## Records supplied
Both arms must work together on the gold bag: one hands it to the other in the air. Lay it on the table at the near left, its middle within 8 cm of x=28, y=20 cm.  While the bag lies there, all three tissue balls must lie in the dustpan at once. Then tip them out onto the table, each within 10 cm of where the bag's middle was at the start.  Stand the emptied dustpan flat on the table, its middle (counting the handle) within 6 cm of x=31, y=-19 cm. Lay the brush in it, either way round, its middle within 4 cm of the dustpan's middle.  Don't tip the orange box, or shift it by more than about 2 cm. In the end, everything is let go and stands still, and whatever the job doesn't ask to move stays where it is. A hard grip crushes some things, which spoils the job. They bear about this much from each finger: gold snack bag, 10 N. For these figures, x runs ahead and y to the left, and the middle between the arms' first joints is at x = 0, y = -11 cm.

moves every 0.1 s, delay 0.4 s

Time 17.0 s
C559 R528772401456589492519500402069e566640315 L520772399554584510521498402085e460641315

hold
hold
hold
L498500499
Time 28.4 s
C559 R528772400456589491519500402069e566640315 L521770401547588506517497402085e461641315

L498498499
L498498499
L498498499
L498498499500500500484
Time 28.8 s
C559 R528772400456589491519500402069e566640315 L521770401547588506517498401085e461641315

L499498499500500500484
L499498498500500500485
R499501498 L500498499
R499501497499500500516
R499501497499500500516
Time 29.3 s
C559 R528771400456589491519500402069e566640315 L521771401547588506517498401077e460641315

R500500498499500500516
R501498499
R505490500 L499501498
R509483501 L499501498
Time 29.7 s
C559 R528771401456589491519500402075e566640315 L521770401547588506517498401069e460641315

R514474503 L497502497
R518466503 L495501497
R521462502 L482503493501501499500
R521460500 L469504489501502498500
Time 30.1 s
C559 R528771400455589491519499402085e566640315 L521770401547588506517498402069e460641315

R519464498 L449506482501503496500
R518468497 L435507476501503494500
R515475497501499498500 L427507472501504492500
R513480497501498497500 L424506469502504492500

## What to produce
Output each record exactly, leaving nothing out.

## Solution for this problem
Both arms must work together on the gold bag: one hands it to the other in the air. Lay it on the table at the near left, its middle within 8 cm of x=28, y=20 cm.  While the bag lies there, all three tissue balls must lie in the dustpan at once. Then tip them out onto the table, each within 10 cm of where the bag's middle was at the start.  Stand the emptied dustpan flat on the table, its middle (counting the handle) within 6 cm of x=31, y=-19 cm. Lay the brush in it, either way round, its middle within 4 cm of the dustpan's middle.  Don't tip the orange box, or shift it by more than about 2 cm. In the end, everything is let go and stands still, and whatever the job doesn't ask to move stays where it is. A hard grip crushes some things, which spoils the job. They bear about this much from each finger: gold snack bag, 10 N. For these figures, x runs ahead and y to the left, and the middle between the arms' first joints is at x = 0, y = -11 cm.

moves every 0.1 s, delay 0.4 s

Time 17.0 s
C559 R528772401456589492519500402069e566640315 L520772399554584510521498402085e460641315

hold
hold
hold
L498500499
Time 28.4 s
C559 R528772400456589491519500402069e566640315 L521770401547588506517497402085e461641315

L498498499
L498498499
L498498499
L498498499500500500484
Time 28.8 s
C559 R528772400456589491519500402069e566640315 L521770401547588506517498401085e461641315

L499498499500500500484
L499498498500500500485
R499501498 L500498499
R499501497499500500516
R499501497499500500516
Time 29.3 s
C559 R528771400456589491519500402069e566640315 L521771401547588506517498401077e460641315

R500500498499500500516
R501498499
R505490500 L499501498
R509483501 L499501498
Time 29.7 s
C559 R528771401456589491519500402075e566640315 L521770401547588506517498401069e460641315

R514474503 L497502497
R518466503 L495501497
R521462502 L482503493501501499500
R521460500 L469504489501502498500
Time 30.1 s
C559 R528771400455589491519499402085e566640315 L521770401547588506517498402069e460641315

R519464498 L449506482501503496500
R518468497 L435507476501503494500
R515475497501499498500 L427507472501504492500
R513480497501498497500 L424506469502504492500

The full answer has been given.